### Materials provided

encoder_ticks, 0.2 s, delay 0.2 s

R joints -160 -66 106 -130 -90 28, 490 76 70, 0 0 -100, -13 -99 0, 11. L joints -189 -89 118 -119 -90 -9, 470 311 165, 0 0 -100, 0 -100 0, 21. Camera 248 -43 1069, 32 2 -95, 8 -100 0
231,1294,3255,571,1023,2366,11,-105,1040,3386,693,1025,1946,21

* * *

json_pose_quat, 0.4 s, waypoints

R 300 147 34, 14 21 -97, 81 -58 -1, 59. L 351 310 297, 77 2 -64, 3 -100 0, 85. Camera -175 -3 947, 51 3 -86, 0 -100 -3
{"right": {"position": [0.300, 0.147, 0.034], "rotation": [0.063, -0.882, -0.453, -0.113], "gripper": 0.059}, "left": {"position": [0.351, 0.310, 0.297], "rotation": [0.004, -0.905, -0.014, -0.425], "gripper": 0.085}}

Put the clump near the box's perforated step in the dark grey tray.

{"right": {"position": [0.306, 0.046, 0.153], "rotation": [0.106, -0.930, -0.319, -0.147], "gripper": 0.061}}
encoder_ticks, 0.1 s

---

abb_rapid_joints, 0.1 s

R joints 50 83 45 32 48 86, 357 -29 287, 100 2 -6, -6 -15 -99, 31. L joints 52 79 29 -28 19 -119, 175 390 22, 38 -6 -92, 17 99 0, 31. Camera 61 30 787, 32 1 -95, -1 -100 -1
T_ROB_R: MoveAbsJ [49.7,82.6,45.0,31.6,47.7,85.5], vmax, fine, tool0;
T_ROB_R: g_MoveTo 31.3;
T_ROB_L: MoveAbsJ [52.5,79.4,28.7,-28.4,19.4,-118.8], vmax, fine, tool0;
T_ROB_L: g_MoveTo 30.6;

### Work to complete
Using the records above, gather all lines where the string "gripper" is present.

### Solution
{"right": {"position": [0.300, 0.147, 0.034], "rotation": [0.063, -0.882, -0.453, -0.113], "gripper": 0.059}, "left": {"position": [0.351, 0.310, 0.297], "rotation": [0.004, -0.905, -0.014, -0.425], "gripper": 0.085}}
{"right": {"position": [0.306, 0.046, 0.153], "rotation": [0.106, -0.930, -0.319, -0.147], "gripper": 0.061}}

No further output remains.